Regarding plant density, there was a significant delay of 17 days to reach the early balloon stage and the onset of anthesis in plants at high density (15 plants m-2) compared to plants at low density (10 plants m-2), but this difference disappeared thereafter (Table 2). Nitrogen is a mineral that can affect floral differentiation in strawberry (Wan et al., 2018), and when applied three weeks after the beginning of short-day conditions it can advance flowering by eight days (Woznicki et al., 2018). The plants in this experiment were exposed to short days just one month after the planting date; thus, plants at high densities could have a stronger competition for nitrogen than those at low densities, which affects the first two reproductive stages considered in this study.
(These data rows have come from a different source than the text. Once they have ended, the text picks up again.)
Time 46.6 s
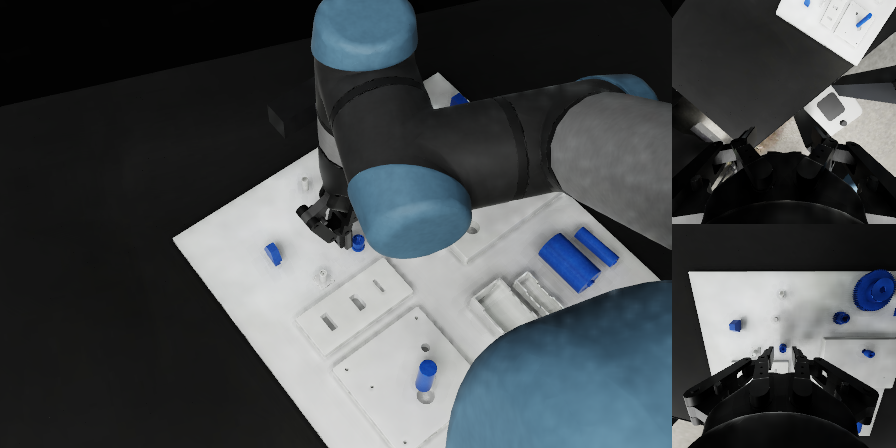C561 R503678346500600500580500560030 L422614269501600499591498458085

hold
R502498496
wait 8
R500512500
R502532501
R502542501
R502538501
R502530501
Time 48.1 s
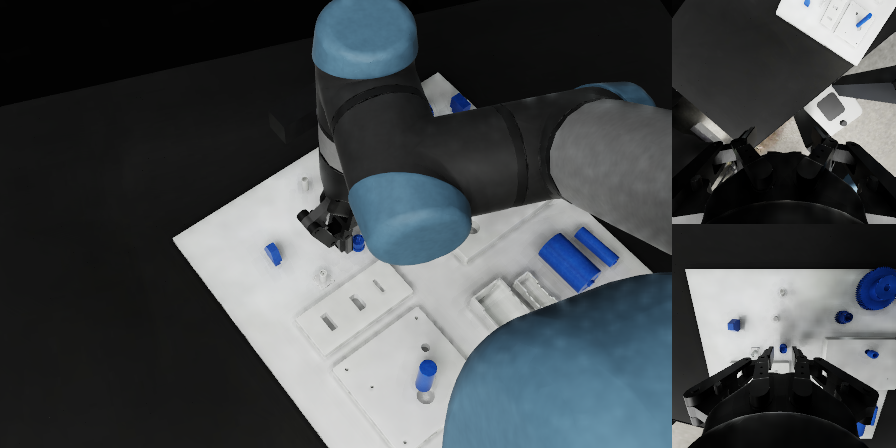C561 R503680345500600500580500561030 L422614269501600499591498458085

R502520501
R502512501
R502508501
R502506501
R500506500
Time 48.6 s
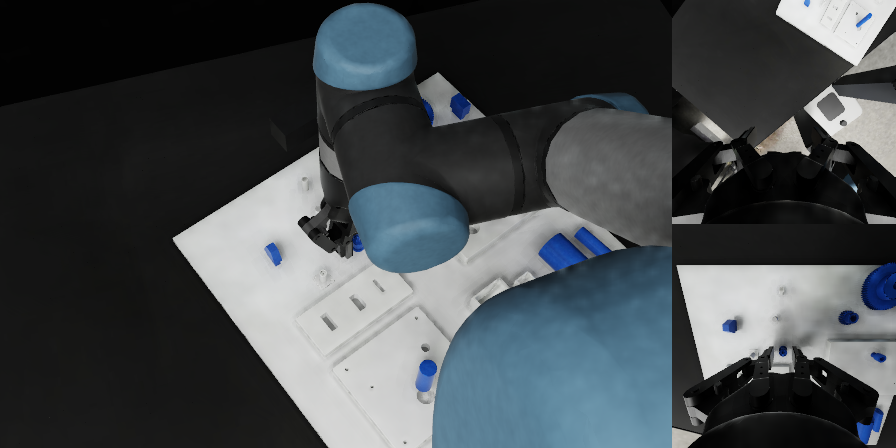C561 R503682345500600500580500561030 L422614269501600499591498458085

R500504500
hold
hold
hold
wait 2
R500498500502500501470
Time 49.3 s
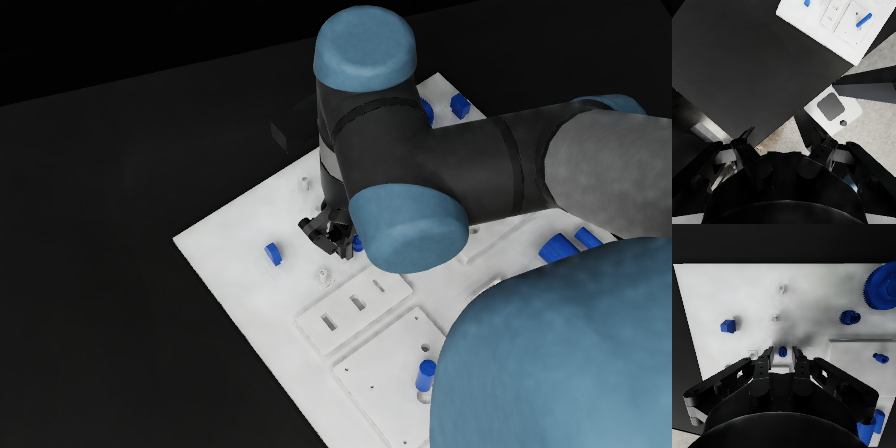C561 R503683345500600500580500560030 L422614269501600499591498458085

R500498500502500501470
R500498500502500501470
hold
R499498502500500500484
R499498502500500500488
The lack of effect of plant density on the later reproductive stages is probably due to the similar foliar development between treatments during most of the growing period and to the similar de novo synthesis of carbohydrate which apparently is determinant for reproductive phenology in strawberry (Menzel and Smith, 2014).
Conclusions
Growing Festival strawberry on red volcanic rock had no effect on plant phyllochron or its reproductive phenology compared to plants grown in soil. Plant density also had no effect on the strawberry phyllochron; however, high densities can delay the onset of the early balloon stage and the onset of anthesis. Growing degree days (GDD) and days after planting (DAP) are highly correlated and GDD may predict DAP within a high-confidece interval. Phyllochron is highly correlated with air temperature and GDD can reliably predict leaf protrusion.